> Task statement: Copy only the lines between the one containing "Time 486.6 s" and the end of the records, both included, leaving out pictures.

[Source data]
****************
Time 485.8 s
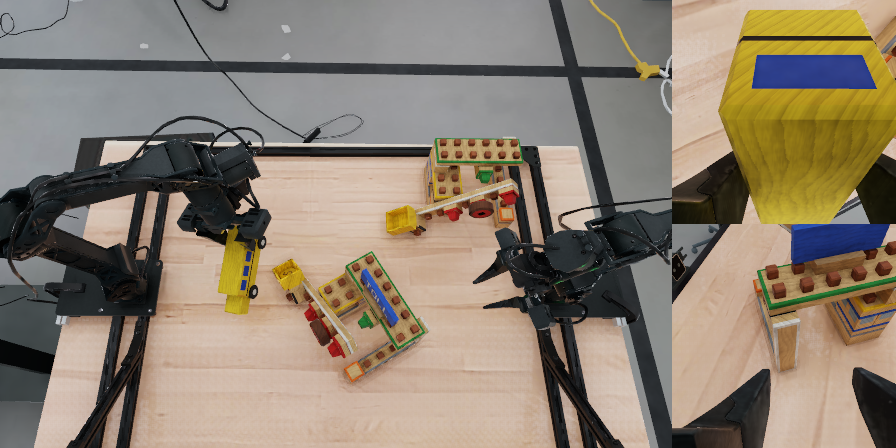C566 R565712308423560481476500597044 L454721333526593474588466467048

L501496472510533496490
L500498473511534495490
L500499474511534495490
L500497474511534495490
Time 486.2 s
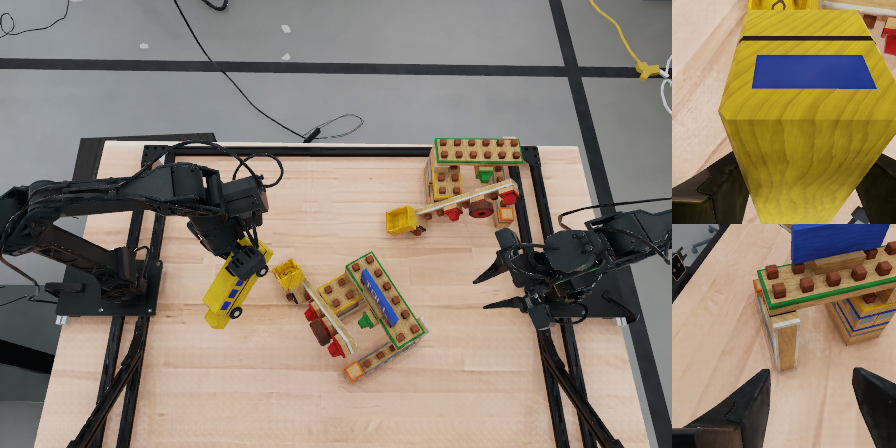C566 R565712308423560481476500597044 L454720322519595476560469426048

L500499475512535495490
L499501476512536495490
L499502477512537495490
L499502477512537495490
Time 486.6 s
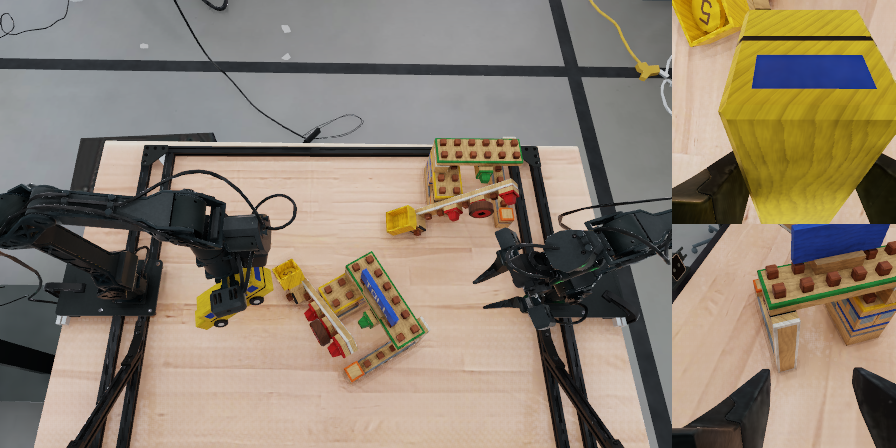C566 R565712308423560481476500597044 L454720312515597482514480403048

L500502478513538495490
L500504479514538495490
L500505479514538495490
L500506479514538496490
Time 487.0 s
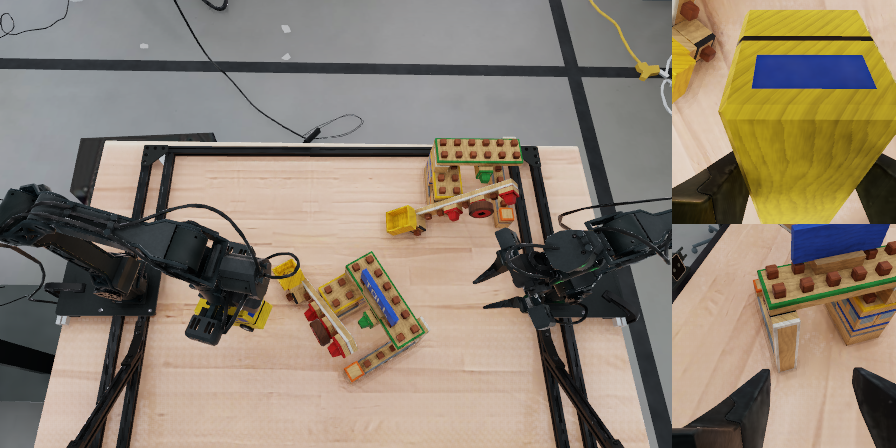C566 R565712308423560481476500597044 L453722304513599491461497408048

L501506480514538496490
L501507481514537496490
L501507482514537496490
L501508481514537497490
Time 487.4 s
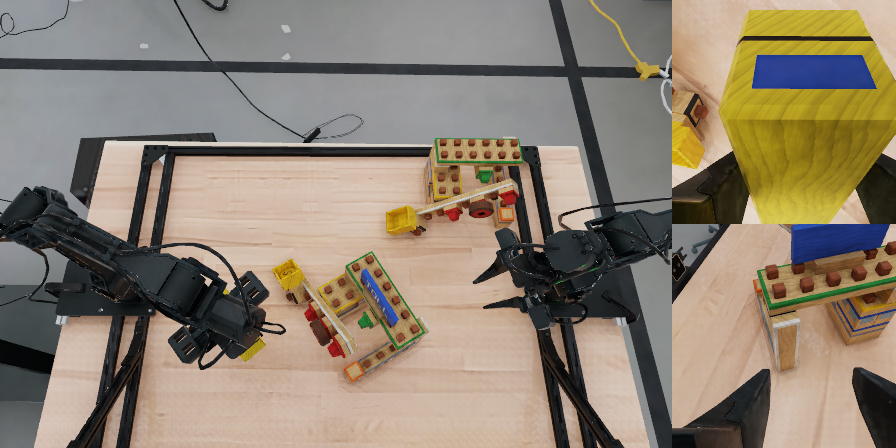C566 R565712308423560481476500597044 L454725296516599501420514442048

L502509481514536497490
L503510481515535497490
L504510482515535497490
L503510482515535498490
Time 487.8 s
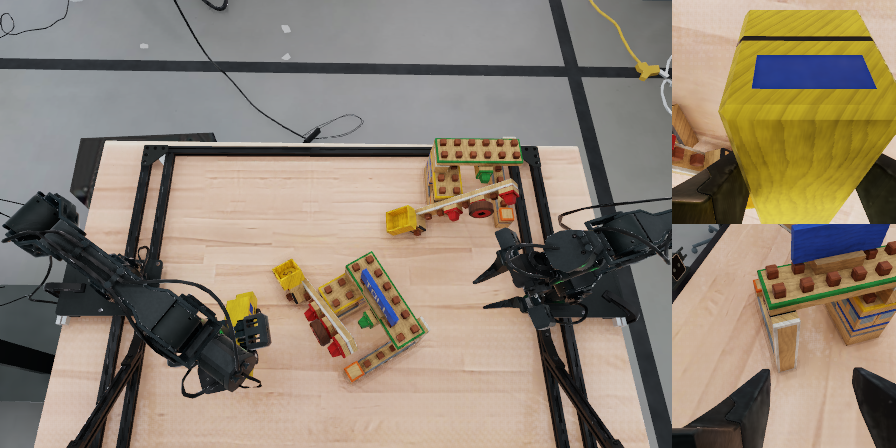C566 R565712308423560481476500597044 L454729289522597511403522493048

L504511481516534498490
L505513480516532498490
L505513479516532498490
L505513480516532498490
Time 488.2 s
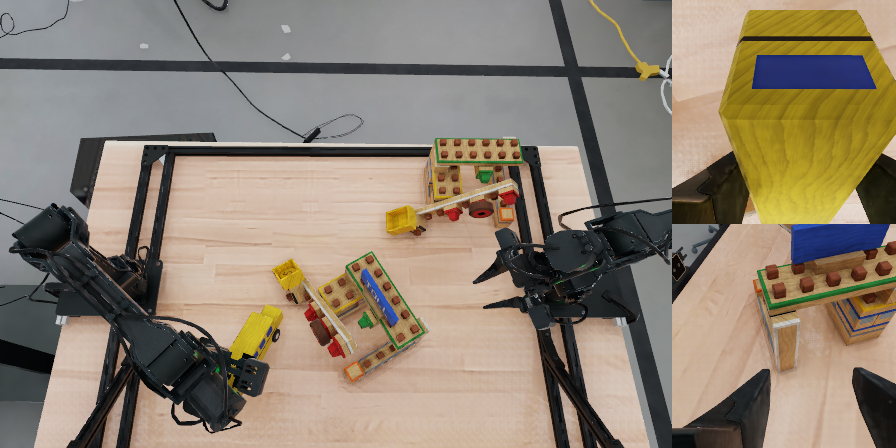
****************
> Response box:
Time 486.6 s
C566 R565712308423560481476500597044 L454720312515597482514480403048

L500502478513538495490
L500504479514538495490
L500505479514538495490
L500506479514538496490
Time 487.0 s
C566 R565712308423560481476500597044 L453722304513599491461497408048

L501506480514538496490
L501507481514537496490
L501507482514537496490
L501508481514537497490
Time 487.4 s
C566 R565712308423560481476500597044 L454725296516599501420514442048

L502509481514536497490
L503510481515535497490
L504510482515535497490
L503510482515535498490
Time 487.8 s
C566 R565712308423560481476500597044 L454729289522597511403522493048

L504511481516534498490
L505513480516532498490
L505513479516532498490
L505513480516532498490
Time 488.2 s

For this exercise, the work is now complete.